A. Standard of Review.
Summary judgment must be granted when "there is no genuine dispute as to any material fact and the movant is entitled to judgment as a matter of law." Fed. R. Civ. P. 56(a). "A fact is ‘material’ ... if it ‘might affect the outcome of the suit under the governing law.’ " Rodriguez v. Vill. Green Realty, Inc. , 788 F.3d 31, 39 (2d Cir. 2015) (quoting Anderson v. Liberty Lobby, Inc. , 477 U.S. 242, 248, 106 S.Ct. 2505, 91 L.Ed.2d 202 (1986) ). "A dispute of fact is ‘genuine’ if ‘the evidence is such that a reasonable jury could return a verdict for the nonmoving party.’ " Id. at 39-40 (quoting Anderson , 477 U.S. at 248, 106 S.Ct. 2505 ). The court "constru[es] the evidence in the light most favorable to the nonmoving party and draw[s] all reasonable inferences in his favor." McElwee v. Cnty. of Orange , 700 F.3d 635, 640 (2d Cir. 2012).
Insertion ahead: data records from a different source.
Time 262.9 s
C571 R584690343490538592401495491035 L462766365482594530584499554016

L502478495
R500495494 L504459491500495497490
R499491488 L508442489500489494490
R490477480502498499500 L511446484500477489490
The moving party always "bears the initial responsibility of informing the district court of the basis for its motion, and identifying those portions of the pleadings, depositions, answers to interrogatories, and admissions on file, together with the affidavits, if any, which it believes demonstrate the absence of a genuine issue of material fact." Celotex Corp. v. Catrett , 477 U.S. 317, 323, 106 S.Ct. 2548, 91 L.Ed.2d 265 (1986) (internal quotation marks omitted). When the moving party has carried its burden, its opponent must produce "sufficient evidence favoring the nonmoving party for a jury to return a verdict for that party." Anderson , 477 U.S. at 249, 106 S.Ct. 2505. "A non-moving party cannot avoid summary judgment simply by asserting a ‘metaphysical doubt as to the material facts.’ " Woodman v. WWOR-TV, Inc. , 411 F.3d 69, 75 (2d Cir. 2005) (quoting Matsushita Elec. Indus. Co. v. Zenith Radio Corp. , 475 U.S. 574, 586, 106 S.Ct. 1348, 89 L.Ed.2d 538 (1986) ). Moreover, not all disputes of fact are material. "If the evidence is merely colorable, or is not significantly probative, summary judgment may be granted." Anderson , 477 U.S. at 249-50, 106 S.Ct. 2505 (citations omitted).
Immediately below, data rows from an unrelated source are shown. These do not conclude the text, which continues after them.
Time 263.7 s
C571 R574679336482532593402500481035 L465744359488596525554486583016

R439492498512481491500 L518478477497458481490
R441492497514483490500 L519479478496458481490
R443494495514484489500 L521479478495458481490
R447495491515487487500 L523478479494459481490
The court may grant judgment as a matter of law if the essential elements of a claim have not been established or if a rational fact finder could not find in a party's favor. See Celotex Corp. , 477 U.S. at 323, 106 S.Ct. 2548 (holding that "[t]he moving party is entitled to a judgment as a matter of law [if] the nonmoving party [fails] to make a sufficient showing on an essential element of her case with respect to which she has the burden of proof") (internal quotation marks omitted); see also Matsushita Elec. Indus. Co. , 475 U.S. at 587, 106 S.Ct. 1348 (ruling that "[w]here the record taken as a whole could not lead a rational trier of fact to find for the non-moving party, there is no genuine issue for trial") (internal quotation marks omitted).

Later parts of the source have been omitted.